Annihilation, the move’s not the book… I’m OK with that


Today I was dealt the combination of having child care duty for our infant and being sick. So I decided to rent a movie I’d been wanting to see so I could watch it while Bump napped, Annihilation.

I’d known about the book of the same title, the first in the Southern Reach Trilogy, for a while. But the trilogy alway seemed to fall off my radar. So when the movie came out I decided to read through the three books, which I managed to do over my kid’s spring break.

I enjoyed the trilogy a great deal, but even as I completed the first book I was thinking to myself, “How on earth are they going to make a movie out of this?”

It turns out, they didn’t.

There are elements from the book which are present in the film. There’s an Area X, the Southern Reach exists, a lighthouse is a key element in the affected area, and Natalie Portman’s character shares the same profession with a character from the novel 1. Watching the film is like seeing the interpretation of someone who heard about the book, picked upon a few key elements, but didn’t catch how they were all connected. The odd thing is, it works.

Annihilation the movie is not Annihilation the book in any way, shape, or form. But had they tried making the book into a movie it would have been bad. The novel is phenomenal, but it’s an internal story – that is, it’s concerned more about what’s going on in the mind of the protagonist than anything else. Being written in first person perspective, it’s geared for this sort of journey. The problem is Annihilation is just weird enough that its introspective nature wouldn’t have worked, people would have spent too much time going, “Huh?” And so we got this adaptation of the novel, which is more of a visual feast than a psychological one. In the end much of the unease about the nature of Area X is left intact in the adaptation, even as many of the specific aspects of the region are altered. The film didn’t leave me as unsettled as the novel, as movies tend to require more closure than The Southern Reach Trilogy is willing to afford, but it still left me pondering what I’d just seen.

This is a film which is a rare instance of me being ok when a movie strays far from it’s source material. Annihilation was able to keep the essence of the novel, even as it wandered far from the Novel’s plot 2. It’s not a bad way to spend a couple of hours, but I’m not bummed I missed it in the theatre.

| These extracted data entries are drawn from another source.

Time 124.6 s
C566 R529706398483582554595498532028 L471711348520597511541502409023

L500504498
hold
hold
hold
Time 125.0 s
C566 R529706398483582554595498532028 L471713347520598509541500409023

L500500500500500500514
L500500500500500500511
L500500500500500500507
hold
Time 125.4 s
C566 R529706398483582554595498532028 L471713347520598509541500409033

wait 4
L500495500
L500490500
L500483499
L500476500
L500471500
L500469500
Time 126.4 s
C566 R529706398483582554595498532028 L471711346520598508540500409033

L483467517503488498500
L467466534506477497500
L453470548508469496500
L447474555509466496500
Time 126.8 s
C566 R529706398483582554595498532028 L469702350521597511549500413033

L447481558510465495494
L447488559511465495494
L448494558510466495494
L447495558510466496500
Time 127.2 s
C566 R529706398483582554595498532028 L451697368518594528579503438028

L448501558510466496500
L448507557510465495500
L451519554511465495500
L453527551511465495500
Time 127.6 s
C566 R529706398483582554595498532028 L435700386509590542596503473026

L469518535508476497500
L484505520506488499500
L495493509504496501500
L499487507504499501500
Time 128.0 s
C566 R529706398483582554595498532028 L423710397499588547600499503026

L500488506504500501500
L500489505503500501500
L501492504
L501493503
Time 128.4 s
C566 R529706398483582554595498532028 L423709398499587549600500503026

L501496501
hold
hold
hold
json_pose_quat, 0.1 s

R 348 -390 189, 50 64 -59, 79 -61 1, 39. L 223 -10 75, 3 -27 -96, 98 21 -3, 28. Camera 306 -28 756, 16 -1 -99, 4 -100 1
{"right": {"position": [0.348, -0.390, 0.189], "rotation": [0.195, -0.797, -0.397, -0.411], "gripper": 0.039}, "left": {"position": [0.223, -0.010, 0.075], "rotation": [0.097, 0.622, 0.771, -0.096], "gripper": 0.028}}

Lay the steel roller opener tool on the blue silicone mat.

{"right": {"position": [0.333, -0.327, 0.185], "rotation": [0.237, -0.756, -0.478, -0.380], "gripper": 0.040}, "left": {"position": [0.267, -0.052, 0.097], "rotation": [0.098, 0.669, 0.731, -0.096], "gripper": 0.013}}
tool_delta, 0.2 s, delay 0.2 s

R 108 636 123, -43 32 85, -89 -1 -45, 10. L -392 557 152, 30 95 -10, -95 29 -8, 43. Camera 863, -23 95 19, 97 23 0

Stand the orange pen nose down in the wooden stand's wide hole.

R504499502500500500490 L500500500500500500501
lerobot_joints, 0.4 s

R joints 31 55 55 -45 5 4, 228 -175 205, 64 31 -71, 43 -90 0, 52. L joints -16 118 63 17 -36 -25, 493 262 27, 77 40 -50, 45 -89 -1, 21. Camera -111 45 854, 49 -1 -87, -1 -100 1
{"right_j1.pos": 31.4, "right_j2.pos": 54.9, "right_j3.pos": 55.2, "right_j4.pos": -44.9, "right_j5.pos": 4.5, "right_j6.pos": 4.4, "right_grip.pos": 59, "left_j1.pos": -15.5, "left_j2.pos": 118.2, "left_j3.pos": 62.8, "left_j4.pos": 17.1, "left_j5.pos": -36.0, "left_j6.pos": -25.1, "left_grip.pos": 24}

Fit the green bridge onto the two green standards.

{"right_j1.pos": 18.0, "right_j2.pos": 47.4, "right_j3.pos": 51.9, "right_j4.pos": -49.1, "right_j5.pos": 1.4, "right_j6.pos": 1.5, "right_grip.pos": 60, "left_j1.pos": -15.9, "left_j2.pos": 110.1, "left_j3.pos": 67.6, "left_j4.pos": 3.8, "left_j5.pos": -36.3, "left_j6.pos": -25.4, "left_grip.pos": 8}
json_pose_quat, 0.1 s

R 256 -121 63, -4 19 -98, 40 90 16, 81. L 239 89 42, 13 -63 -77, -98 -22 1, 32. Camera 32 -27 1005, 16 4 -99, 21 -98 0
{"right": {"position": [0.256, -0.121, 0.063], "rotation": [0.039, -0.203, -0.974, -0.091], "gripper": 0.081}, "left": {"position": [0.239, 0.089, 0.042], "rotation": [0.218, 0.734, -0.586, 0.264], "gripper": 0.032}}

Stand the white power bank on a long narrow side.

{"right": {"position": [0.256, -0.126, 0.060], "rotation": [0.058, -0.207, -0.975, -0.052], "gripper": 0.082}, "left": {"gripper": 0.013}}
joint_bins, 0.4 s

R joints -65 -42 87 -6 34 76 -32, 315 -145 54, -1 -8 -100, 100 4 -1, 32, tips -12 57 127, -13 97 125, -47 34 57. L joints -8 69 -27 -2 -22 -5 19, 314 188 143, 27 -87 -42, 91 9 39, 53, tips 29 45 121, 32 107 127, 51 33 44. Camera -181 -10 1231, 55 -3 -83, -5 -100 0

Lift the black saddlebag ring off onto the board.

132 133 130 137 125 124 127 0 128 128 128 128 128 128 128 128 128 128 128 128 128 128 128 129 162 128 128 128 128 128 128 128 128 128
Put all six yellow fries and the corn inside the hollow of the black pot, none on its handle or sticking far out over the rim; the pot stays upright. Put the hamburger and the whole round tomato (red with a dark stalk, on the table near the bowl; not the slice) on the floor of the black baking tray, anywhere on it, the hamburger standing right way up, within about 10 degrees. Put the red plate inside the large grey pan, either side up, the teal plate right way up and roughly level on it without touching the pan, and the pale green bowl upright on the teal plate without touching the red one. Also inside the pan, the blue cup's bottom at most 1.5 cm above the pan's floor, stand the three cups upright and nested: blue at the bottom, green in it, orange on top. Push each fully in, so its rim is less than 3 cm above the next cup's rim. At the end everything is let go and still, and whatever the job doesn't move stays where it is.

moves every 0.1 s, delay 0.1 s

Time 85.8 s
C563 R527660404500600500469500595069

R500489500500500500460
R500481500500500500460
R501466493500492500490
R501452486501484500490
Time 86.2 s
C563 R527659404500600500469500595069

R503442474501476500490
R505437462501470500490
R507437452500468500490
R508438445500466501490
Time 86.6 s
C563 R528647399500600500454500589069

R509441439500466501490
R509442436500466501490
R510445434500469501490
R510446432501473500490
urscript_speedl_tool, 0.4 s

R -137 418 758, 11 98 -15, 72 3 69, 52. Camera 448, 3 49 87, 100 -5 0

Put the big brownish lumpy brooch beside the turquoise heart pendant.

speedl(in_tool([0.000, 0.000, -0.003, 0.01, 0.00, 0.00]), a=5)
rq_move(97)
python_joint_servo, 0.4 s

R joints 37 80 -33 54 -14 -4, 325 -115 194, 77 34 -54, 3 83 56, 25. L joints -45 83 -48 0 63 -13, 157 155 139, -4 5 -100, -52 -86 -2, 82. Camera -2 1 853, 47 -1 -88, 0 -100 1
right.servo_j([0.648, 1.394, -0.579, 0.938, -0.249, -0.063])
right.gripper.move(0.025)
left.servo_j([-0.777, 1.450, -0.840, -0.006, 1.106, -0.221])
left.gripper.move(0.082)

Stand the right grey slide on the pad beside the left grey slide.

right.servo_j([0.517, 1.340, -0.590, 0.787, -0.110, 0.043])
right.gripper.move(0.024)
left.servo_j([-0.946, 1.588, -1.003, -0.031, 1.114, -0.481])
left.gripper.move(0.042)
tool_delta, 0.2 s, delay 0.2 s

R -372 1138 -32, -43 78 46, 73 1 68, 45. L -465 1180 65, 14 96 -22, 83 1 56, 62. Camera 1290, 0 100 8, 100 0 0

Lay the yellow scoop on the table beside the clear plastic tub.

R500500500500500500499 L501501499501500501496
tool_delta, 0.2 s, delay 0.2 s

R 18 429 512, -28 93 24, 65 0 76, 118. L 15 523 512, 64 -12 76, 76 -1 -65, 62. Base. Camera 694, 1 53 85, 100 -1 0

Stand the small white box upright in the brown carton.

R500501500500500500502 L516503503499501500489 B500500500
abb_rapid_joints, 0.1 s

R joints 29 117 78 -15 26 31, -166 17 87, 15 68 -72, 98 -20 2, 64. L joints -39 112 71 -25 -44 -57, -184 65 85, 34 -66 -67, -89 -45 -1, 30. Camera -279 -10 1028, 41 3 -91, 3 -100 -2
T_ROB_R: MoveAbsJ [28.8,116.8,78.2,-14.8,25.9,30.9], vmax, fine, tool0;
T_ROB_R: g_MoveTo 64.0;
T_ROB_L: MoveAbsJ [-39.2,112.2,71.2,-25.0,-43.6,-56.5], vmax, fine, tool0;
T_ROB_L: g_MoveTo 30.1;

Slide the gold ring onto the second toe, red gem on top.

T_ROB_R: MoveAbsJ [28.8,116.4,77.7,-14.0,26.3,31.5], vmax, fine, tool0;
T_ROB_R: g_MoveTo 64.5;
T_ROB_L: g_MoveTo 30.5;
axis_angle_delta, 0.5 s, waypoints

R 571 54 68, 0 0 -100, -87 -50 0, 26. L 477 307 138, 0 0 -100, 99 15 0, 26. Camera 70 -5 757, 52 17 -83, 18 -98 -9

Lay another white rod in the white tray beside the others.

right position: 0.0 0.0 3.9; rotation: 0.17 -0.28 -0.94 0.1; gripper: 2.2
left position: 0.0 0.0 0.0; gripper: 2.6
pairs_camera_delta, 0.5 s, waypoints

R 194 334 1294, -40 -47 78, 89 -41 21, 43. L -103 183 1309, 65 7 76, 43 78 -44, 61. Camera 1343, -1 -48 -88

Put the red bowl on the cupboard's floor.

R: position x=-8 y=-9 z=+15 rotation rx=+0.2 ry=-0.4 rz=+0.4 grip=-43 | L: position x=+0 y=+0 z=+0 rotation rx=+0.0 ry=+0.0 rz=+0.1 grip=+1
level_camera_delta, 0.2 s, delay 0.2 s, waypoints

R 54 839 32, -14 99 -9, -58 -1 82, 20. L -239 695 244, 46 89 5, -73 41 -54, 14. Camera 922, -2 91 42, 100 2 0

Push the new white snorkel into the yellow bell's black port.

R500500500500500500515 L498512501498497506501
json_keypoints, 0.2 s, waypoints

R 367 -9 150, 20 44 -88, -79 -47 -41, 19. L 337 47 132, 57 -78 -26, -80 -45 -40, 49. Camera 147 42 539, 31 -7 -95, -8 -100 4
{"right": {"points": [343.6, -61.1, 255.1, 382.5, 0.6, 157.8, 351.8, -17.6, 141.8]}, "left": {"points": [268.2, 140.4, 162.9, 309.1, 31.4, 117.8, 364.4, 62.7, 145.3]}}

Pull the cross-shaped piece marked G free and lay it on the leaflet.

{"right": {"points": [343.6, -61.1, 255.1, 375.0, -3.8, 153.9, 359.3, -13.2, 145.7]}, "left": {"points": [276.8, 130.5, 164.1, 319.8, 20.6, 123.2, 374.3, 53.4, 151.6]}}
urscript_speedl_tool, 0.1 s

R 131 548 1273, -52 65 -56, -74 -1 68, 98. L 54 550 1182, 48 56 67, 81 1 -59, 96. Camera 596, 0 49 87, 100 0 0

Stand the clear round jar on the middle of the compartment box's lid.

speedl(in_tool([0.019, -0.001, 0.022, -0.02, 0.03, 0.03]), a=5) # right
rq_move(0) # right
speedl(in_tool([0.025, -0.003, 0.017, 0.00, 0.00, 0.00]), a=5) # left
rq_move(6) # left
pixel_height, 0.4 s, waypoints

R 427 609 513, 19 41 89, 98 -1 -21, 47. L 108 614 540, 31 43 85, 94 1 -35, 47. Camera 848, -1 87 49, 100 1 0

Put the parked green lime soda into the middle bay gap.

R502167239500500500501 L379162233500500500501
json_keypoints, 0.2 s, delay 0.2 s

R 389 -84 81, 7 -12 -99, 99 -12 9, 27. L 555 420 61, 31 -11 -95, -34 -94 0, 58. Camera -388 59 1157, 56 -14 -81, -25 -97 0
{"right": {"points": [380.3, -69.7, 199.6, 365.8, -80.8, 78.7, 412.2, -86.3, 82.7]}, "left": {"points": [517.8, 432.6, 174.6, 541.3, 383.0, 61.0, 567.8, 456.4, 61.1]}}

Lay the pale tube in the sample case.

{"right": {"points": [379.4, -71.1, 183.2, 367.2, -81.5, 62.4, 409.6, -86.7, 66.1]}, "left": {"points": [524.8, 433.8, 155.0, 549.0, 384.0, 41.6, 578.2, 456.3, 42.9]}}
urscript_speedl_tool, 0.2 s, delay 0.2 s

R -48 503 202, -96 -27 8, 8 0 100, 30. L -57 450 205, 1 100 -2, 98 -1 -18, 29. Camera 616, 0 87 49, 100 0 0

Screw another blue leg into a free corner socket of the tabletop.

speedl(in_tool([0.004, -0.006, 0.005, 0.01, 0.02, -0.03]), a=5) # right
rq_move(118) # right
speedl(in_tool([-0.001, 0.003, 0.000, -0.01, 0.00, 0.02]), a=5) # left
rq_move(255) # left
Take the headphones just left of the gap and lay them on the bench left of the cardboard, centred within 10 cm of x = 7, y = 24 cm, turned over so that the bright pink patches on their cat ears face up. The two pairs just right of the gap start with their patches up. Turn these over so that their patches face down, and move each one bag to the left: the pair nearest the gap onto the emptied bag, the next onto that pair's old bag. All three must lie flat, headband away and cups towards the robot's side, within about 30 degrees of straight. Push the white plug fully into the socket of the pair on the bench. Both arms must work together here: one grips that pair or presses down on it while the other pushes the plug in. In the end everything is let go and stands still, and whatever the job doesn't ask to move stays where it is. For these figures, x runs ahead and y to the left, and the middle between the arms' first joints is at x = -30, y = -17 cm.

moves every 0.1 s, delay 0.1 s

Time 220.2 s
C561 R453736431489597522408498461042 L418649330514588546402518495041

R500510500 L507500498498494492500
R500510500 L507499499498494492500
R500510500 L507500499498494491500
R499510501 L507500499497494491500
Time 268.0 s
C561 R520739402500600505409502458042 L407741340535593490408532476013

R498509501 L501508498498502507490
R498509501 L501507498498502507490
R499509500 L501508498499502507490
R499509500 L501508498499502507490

  1. That’s about as far as the similarities between the two characters go, though. 
  2. Such as it is. 


  1. I. HATED. the movie. But I agree that the book isn’t adaptable as it is.



    I’m better now.

    1. wezlo says:

      Didn’t mind the movie, but I was sleep deprived and drugged up on cold medicine… maybe you should watch it that way? But yah, there was no way to make the book’s story into a film.

    2. I will never watch that movie ever ever ever ever ever again. We blew babysitting money for that movie! HULK SMASH MOVIE!

      Esp when you consider the third book’s manner of tying all the threads together (sort of). There’s nothing linear about it.

    3. wezlo says:

      There is no resolution whatsoever… though, yah, if I blew a tight babysitting budget on that film I’d smash it as well.

    4. The need to rant is rising, rising RISING!
      No time to rant. Just…yeah. I think what bugs me most are all these people saying that if you didn’t like the film it’s because it’s “too smart” for you. Um, the movie is WAAAAY watered down when compared to the book. I think that’s the criticism that just drives me the battiest–the “If you don’t like it it’s because your’e dumb” kind of argument.

    5. wezlo says:

      Someone said the movie is “too smart?” Wow.

      ARRIVAL may be too smart for people, this was a sci-fi monster flick with some psychological horror thrown in.